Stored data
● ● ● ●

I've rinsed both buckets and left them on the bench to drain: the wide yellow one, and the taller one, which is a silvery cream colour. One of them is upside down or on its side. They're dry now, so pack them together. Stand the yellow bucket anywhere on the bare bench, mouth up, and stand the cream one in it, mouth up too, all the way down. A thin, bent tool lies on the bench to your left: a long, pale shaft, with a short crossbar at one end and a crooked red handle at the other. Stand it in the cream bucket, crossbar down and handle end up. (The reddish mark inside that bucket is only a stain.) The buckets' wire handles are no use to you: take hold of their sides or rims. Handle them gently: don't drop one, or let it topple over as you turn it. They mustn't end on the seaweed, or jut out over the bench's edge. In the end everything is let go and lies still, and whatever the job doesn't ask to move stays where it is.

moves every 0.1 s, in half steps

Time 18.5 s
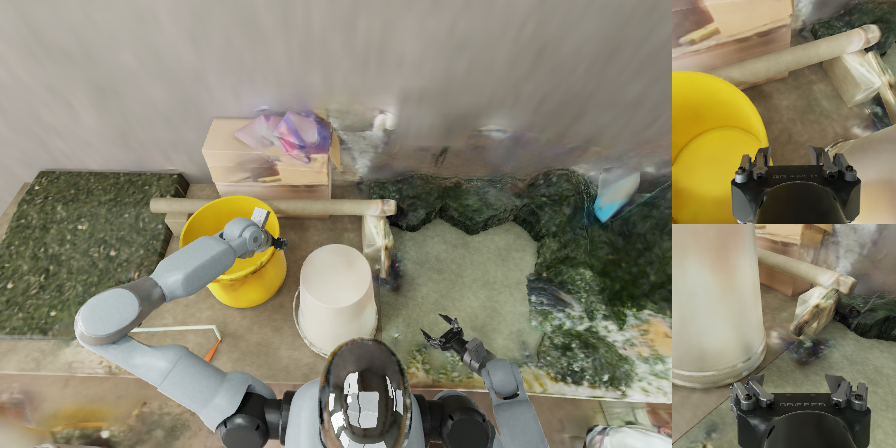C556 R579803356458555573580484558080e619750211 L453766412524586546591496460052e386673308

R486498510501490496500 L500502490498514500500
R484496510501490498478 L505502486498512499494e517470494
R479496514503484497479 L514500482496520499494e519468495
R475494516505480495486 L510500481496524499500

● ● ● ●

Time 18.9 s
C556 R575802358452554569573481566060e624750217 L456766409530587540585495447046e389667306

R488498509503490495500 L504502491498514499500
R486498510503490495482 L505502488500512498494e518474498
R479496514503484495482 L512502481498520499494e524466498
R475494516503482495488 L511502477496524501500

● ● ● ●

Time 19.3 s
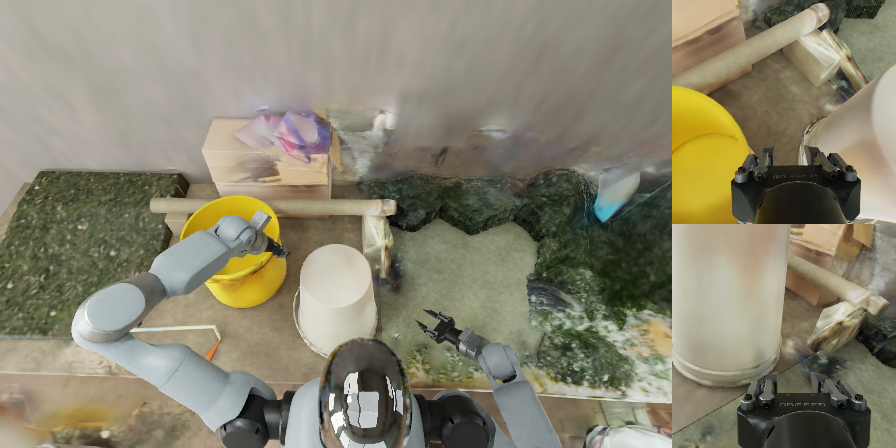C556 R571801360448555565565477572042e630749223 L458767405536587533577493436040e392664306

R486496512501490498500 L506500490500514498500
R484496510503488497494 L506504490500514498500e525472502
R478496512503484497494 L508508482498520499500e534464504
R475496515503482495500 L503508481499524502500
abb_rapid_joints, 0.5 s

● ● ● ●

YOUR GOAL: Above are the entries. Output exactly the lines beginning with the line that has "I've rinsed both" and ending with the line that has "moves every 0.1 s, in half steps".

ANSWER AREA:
I've rinsed both buckets and left them on the bench to drain: the wide yellow one, and the taller one, which is a silvery cream colour. One of them is upside down or on its side. They're dry now, so pack them together. Stand the yellow bucket anywhere on the bare bench, mouth up, and stand the cream one in it, mouth up too, all the way down. A thin, bent tool lies on the bench to your left: a long, pale shaft, with a short crossbar at one end and a crooked red handle at the other. Stand it in the cream bucket, crossbar down and handle end up. (The reddish mark inside that bucket is only a stain.) The buckets' wire handles are no use to you: take hold of their sides or rims. Handle them gently: don't drop one, or let it topple over as you turn it. They mustn't end on the seaweed, or jut out over the bench's edge. In the end everything is let go and lies still, and whatever the job doesn't ask to move stays where it is.

moves every 0.1 s, in half steps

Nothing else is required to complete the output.